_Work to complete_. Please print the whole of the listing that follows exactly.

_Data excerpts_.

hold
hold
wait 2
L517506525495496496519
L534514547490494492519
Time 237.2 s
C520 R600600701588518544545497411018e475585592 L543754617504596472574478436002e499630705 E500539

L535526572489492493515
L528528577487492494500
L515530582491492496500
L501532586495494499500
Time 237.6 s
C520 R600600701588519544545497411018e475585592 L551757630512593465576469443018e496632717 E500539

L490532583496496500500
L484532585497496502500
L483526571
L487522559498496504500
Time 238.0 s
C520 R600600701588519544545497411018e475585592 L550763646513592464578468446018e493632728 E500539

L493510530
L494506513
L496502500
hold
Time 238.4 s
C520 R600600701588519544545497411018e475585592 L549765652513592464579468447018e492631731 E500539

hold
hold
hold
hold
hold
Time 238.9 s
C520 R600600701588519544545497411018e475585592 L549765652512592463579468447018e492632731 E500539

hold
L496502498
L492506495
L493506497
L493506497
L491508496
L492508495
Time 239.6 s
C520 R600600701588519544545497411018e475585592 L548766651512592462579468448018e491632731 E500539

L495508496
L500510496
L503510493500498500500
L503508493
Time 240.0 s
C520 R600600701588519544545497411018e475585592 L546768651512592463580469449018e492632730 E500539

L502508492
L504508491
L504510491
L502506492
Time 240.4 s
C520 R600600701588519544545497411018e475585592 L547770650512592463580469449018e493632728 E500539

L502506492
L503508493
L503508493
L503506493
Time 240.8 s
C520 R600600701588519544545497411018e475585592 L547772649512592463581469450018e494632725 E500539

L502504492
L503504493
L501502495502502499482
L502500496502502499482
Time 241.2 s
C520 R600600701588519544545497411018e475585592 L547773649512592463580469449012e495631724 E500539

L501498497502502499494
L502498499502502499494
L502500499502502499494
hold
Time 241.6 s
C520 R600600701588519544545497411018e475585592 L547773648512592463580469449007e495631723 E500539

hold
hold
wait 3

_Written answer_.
hold
hold
wait 2
L517506525495496496519
L534514547490494492519
Time 237.2 s
C520 R600600701588518544545497411018e475585592 L543754617504596472574478436002e499630705 E500539

L535526572489492493515
L528528577487492494500
L515530582491492496500
L501532586495494499500
Time 237.6 s
C520 R600600701588519544545497411018e475585592 L551757630512593465576469443018e496632717 E500539

L490532583496496500500
L484532585497496502500
L483526571
L487522559498496504500
Time 238.0 s
C520 R600600701588519544545497411018e475585592 L550763646513592464578468446018e493632728 E500539

L493510530
L494506513
L496502500
hold
Time 238.4 s
C520 R600600701588519544545497411018e475585592 L549765652513592464579468447018e492631731 E500539

hold
hold
hold
hold
hold
Time 238.9 s
C520 R600600701588519544545497411018e475585592 L549765652512592463579468447018e492632731 E500539

hold
L496502498
L492506495
L493506497
L493506497
L491508496
L492508495
Time 239.6 s
C520 R600600701588519544545497411018e475585592 L548766651512592462579468448018e491632731 E500539

L495508496
L500510496
L503510493500498500500
L503508493
Time 240.0 s
C520 R600600701588519544545497411018e475585592 L546768651512592463580469449018e492632730 E500539

L502508492
L504508491
L504510491
L502506492
Time 240.4 s
C520 R600600701588519544545497411018e475585592 L547770650512592463580469449018e493632728 E500539

L502506492
L503508493
L503508493
L503506493
Time 240.8 s
C520 R600600701588519544545497411018e475585592 L547772649512592463581469450018e494632725 E500539

L502504492
L503504493
L501502495502502499482
L502500496502502499482
Time 241.2 s
C520 R600600701588519544545497411018e475585592 L547773649512592463580469449012e495631724 E500539

L501498497502502499494
L502498499502502499494
L502500499502502499494
hold
Time 241.6 s
C520 R600600701588519544545497411018e475585592 L547773648512592463580469449007e495631723 E500539

hold
hold
wait 3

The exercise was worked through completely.